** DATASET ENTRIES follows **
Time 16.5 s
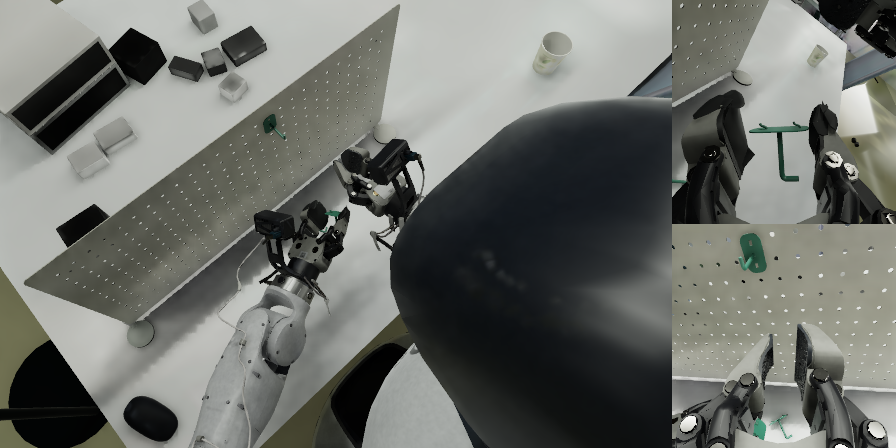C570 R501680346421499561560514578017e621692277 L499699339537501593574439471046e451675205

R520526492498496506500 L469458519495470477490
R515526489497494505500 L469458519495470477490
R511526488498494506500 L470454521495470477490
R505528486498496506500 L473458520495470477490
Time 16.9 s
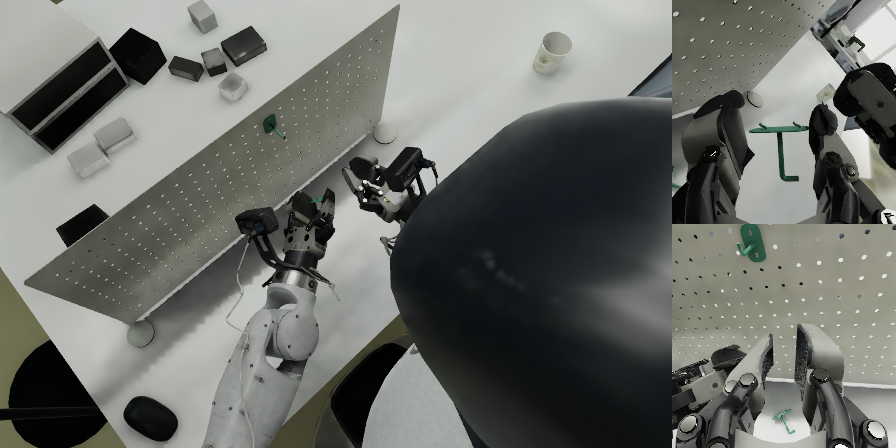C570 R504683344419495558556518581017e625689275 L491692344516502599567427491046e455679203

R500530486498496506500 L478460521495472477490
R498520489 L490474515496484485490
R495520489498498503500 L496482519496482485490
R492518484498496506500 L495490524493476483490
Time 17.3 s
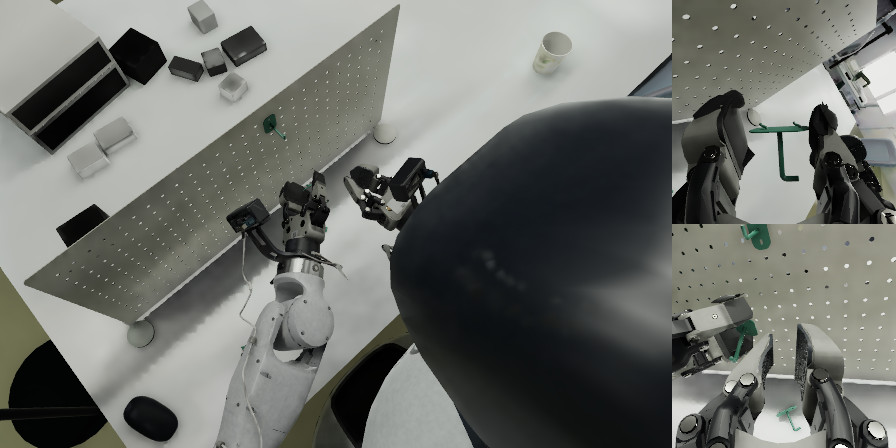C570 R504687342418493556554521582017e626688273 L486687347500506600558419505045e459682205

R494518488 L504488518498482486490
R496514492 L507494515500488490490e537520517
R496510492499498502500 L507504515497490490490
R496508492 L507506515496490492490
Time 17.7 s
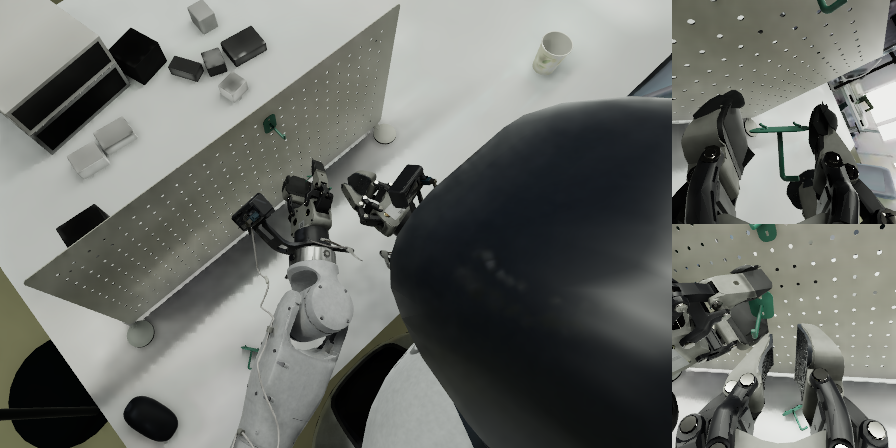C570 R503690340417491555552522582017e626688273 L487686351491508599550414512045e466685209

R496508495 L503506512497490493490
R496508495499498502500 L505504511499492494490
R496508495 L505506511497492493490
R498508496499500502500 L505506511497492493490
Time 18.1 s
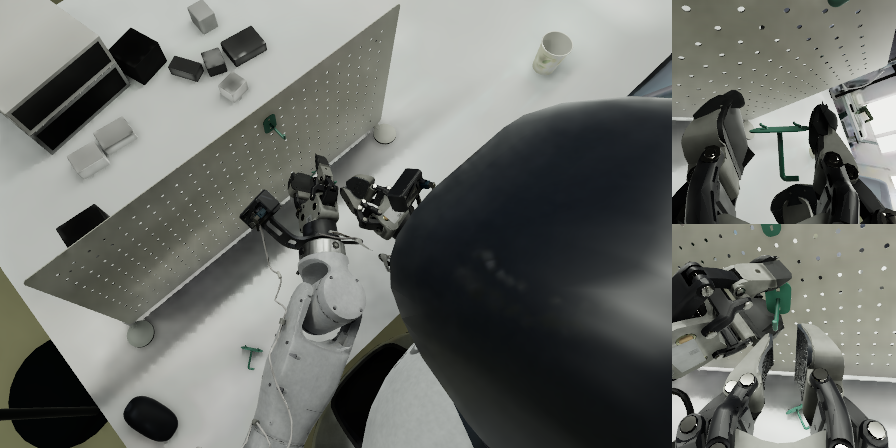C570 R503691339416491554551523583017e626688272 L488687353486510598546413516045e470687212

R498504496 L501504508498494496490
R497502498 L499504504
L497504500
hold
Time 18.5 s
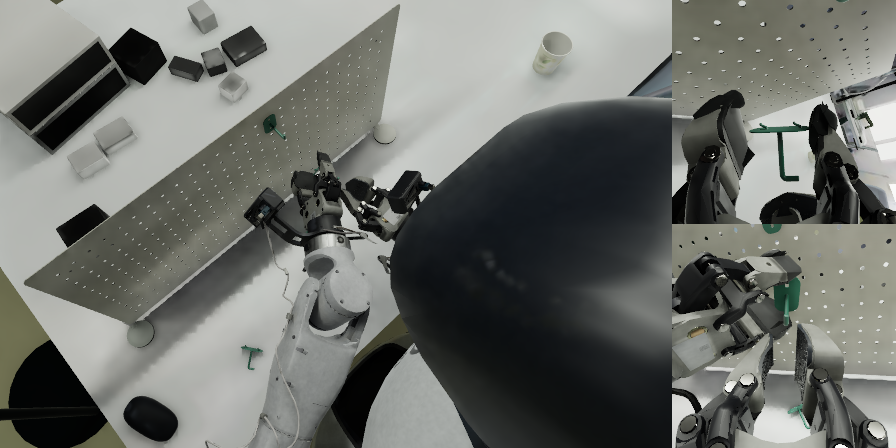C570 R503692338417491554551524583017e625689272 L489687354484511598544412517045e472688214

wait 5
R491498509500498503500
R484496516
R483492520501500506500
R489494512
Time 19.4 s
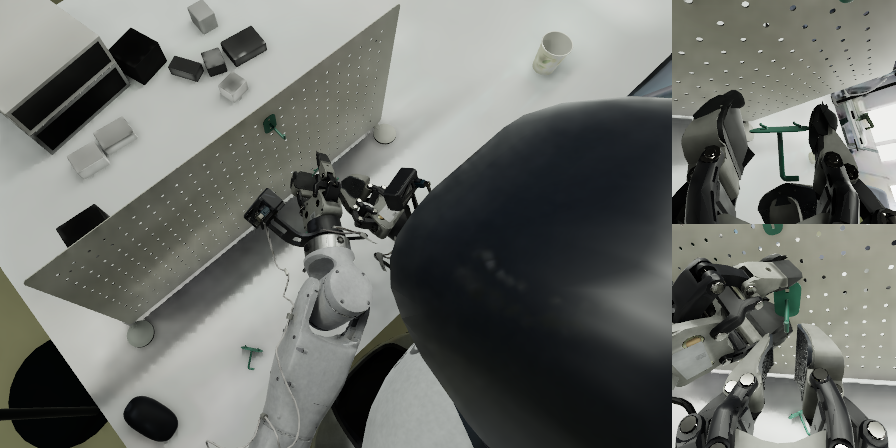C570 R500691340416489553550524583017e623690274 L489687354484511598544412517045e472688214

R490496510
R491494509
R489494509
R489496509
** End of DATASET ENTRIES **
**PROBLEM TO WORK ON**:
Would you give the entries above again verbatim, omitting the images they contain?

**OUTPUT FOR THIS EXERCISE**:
Time 16.5 s
C570 R501680346421499561560514578017e621692277 L499699339537501593574439471046e451675205

R520526492498496506500 L469458519495470477490
R515526489497494505500 L469458519495470477490
R511526488498494506500 L470454521495470477490
R505528486498496506500 L473458520495470477490
Time 16.9 s
C570 R504683344419495558556518581017e625689275 L491692344516502599567427491046e455679203

R500530486498496506500 L478460521495472477490
R498520489 L490474515496484485490
R495520489498498503500 L496482519496482485490
R492518484498496506500 L495490524493476483490
Time 17.3 s
C570 R504687342418493556554521582017e626688273 L486687347500506600558419505045e459682205

R494518488 L504488518498482486490
R496514492 L507494515500488490490e537520517
R496510492499498502500 L507504515497490490490
R496508492 L507506515496490492490
Time 17.7 s
C570 R503690340417491555552522582017e626688273 L487686351491508599550414512045e466685209

R496508495 L503506512497490493490
R496508495499498502500 L505504511499492494490
R496508495 L505506511497492493490
R498508496499500502500 L505506511497492493490
Time 18.1 s
C570 R503691339416491554551523583017e626688272 L488687353486510598546413516045e470687212

R498504496 L501504508498494496490
R497502498 L499504504
L497504500
hold
Time 18.5 s
C570 R503692338417491554551524583017e625689272 L489687354484511598544412517045e472688214

wait 5
R491498509500498503500
R484496516
R483492520501500506500
R489494512
Time 19.4 s
C570 R500691340416489553550524583017e623690274 L489687354484511598544412517045e472688214

R490496510
R491494509
R489494509
R489496509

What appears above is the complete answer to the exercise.